第十一話 驚愕!草原を穿つ青白い光!
草原から街に戻る分には簡単だ、奥地のモンスターでなければまず負けないから、そこら辺のモンスターを蹴散らしながら帰るだけ。簡単3分クッキングである。それにしても、初対面のロボと狩りに行くとなった時、結構緊張してたんだけど、いつの間にか打ち解けてたな。気づかないうちに、お互いに呼び捨てになっていたし。
オンラインゲームでガッツリ人とコミュニケーションを取るのは初めてだったから、ちょっと警戒してたんだけど、ロボが良い人で助かった。もちろん、僕からも打ち解けられるように努力してたんだよ?ロボに比べれば、緊張でガッチガチだったと思うけどね。
街に戻ってきてからは、掲示板にメンバー募集を掲載した後、一旦解散した。僕の銃の強化はダンガンさんに頼むし、ロボが来てもすることがないからな。
彼は、どうやらプレイヤーの生産職の人たちから、装備強化を頼める職人さんを探すらしい。革装備なら僕もお世話になるだろうし、ぜひ腕の良さそうな人がいれば紹介してほしいところだ。
考えながらテクテクと歩いていれば、ダンガンさんの作業場に着く。金属なんかが手に入った訳ではないので、強化できるかどうかは分からないが、某狩りゲーのようにモンスター素材で強化できる可能性は十分にあるだろう。
そうじゃなきゃ、この国の初心者向けのフィールドが動物型モンスターだけなのは苦情ものだ。絶対この国の何割かは銃を武器にしてるだろうし。
「おーい、ダンガンさーん!いるー?」
「ああ!いる、いるんだが来客中でな!入っていいから、適当に時間でも潰しててくれ。」
作業場の外から声を掛けてみれば、どうやら来客らしい。入ってもいいらしいので、用事はすぐに終わるものっぽい。
お言葉に甘えて中に入れば、細身でそこそこの高身長の人と話していた。帝国の服装は比較的近代的だが、この人はさらに現代的だ。羽織っているのは革ジャンそのものだし、髪は剃りこみや刈りこみの入ったパンクな感じだ。
「すいません、ご用事の最中なのにお邪魔してしまって。」
「別にいいよ、もう用事は済んだし。」
返ってきた声は、意外にも女性のものだった。

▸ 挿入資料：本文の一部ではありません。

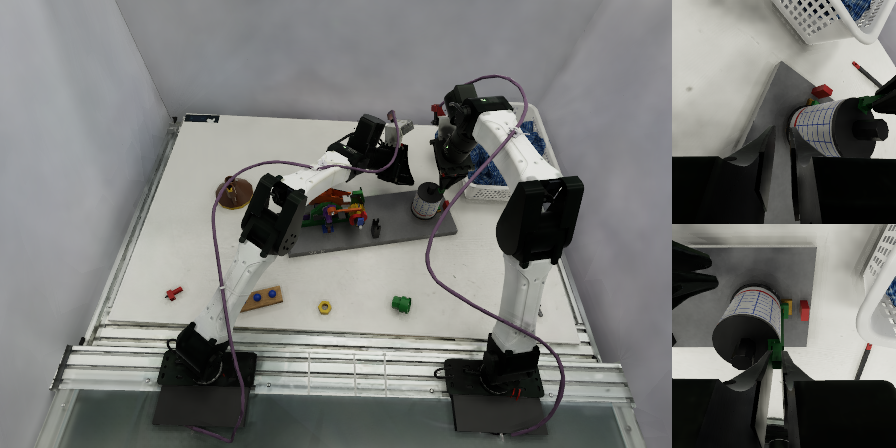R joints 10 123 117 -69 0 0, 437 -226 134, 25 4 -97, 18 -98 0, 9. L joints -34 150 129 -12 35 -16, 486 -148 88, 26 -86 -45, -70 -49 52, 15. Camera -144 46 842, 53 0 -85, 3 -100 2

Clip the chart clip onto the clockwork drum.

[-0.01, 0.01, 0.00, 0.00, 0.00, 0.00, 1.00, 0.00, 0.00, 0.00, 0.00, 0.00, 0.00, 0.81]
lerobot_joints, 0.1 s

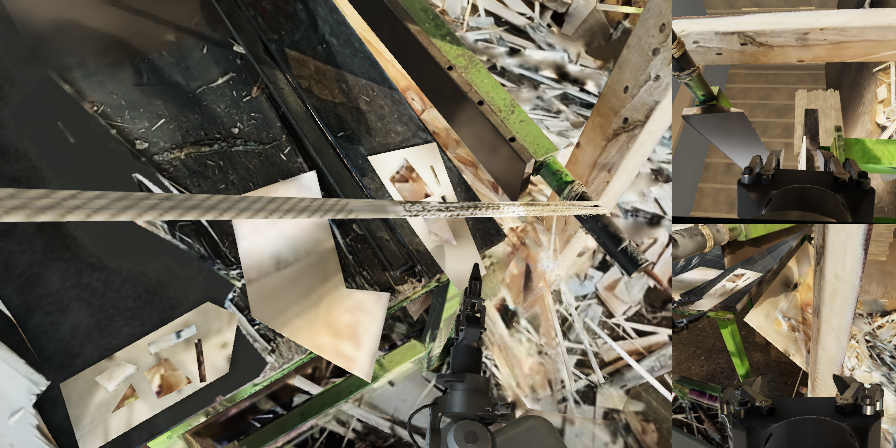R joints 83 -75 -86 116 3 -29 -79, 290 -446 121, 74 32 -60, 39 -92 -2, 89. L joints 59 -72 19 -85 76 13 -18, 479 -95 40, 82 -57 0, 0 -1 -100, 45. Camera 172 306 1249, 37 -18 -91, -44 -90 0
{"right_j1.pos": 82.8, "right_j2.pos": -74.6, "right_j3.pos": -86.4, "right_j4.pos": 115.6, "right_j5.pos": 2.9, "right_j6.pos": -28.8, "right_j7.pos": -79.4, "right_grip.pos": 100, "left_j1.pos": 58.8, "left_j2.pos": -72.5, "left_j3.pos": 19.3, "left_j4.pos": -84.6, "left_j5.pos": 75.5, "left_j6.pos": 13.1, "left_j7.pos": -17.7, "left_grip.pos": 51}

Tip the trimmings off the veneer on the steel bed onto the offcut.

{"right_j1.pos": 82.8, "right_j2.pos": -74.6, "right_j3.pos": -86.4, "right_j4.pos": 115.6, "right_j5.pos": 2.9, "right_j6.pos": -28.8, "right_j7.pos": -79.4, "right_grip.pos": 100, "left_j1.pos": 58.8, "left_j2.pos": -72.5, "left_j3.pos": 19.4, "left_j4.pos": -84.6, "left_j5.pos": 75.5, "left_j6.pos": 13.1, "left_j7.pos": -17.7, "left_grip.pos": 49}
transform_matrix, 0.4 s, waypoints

確か、このゲームはリアルと違う性別は基本的に選べないはずだし、昔のMMOのようにネカマだとかは無いはずだ。ちなみに、いわゆる心の性別が体の性別と異なっている人は、リアルと違う性別を選べるらしい。配慮が行き届いてるゲーム、ということなんだろうな。
「ねえ、モンスターの背中に要塞建てたいって言った人って、あなたのこと?」
突然、僕の目標の話が彼女から聞こえたことに驚き、ダンガンの方を見る。苦笑を浮かべている様子を見るに、話したのは彼で間違いなさそうだが、彼自身の目的からしても僕に不利益になるようなことはしないはずだ。

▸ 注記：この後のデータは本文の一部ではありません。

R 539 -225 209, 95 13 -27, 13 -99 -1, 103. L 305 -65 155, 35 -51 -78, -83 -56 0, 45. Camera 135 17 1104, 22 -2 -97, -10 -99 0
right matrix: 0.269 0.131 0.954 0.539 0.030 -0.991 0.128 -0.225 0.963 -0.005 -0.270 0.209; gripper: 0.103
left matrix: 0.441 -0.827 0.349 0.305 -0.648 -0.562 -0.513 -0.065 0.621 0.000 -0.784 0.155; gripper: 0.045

それに、彼女の口ぶりからして、僕の名前や特徴まで話していたわけではないようだし、目的達成の目途が立ってテンションが上がり話してしまった、くらいのものだろう。
「はい、そうですけど。なにか御用ですか?」
「へー、面白いこと考えるね。良ければさ、パーティ組まない?これを選んだことに後悔はないけど、強く使えるならそっちの方が良いじゃん?」
と言いながら、作業机の上に置いてあった大砲を手に取る。明らかに重量感のすごい大砲を、引きずるように持ち上げる姿は、不思議と様になっていて、思わず見入ってしまった。しかし、これでこの女性がここにいる理由も、パーティメンバーに立候補した理由も分かった。

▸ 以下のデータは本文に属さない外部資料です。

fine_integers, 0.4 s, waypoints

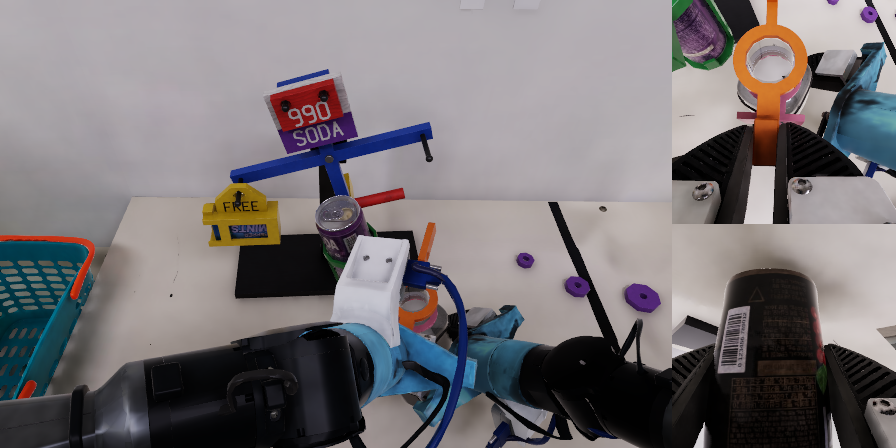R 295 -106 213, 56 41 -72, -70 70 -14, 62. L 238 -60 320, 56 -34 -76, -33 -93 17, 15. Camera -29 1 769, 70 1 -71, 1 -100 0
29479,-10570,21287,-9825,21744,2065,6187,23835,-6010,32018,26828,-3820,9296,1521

言ってしまえば、ダンガンの目的の搭乗者バージョンだ。もしくは、砲撃手バージョンとでも言おうか、モンスターの背中に要塞が建てられれば、そこに彼お手製の兵器が搭載される。それらを撃つなり、要塞という環境で彼女の持つ大砲を思う存分に撃ちたいのだろう。
「なるほど、丁度僕もパーティメンバーを探していたところなので、もう一人のメンバーとも会ってもらって決めましょうか。それと、自己紹介をお願いできますか?まだ、お互いハンドルネームすら知りませんよね?」
「確かにそれもそうか。私はハルシュレイ、メインが魔砲使いでサブが魔弾師の後衛アタッカー。ここにいたのは、魔弾師のチュートリアルのため。とりあえず、よろしく。」
ん?なんで魔弾師のチュートリアルでここに来るんだ?名前からして戦闘系ジョブなんじゃないのか?仮に生産系ジョブだったとしてダンガンは、銃器職人なだけじゃなく、整備士でもあり、魔弾師でもあるってことになるよな。
「ハルシュレイさんですね、よろしくお願いします。僕はフォート、テイマー兼整備士をやってます。パーティメンバーになるかは分かりませんが、よろしくお願いします。」
ハルシュレイと名乗った女性に、自己紹介を返す。というか、魔弾師が気になってたけど、大砲使いなのに魔法使いって言ってなかった?と疑問に思ったので、素直に聞いてみる。
「あー、音で聞くと分かんないか。魔法の『魔』に大砲の『砲』って書いて魔砲使い、MPを弾にして大砲を撃つってわけ。実物の砲弾も撃てはするけど。」
つまり、魔法の砲弾を放つのが魔砲使いで、魔弾師は恐らく大砲に装填する砲弾なんかを作る生産系ジョブってことになるのかな?
「その認識で、概ね間違いありません。補足ですが、魔弾師は銃系統の武器の弾薬も作成可能です。また、初期取得可能なジョブは、メニューからいつでも確認できます。」
と、聞き覚えのある音声が流れる。思考の読み取りによるチュートリアルを許可していたので、今の疑問にも答えてくれたらしい。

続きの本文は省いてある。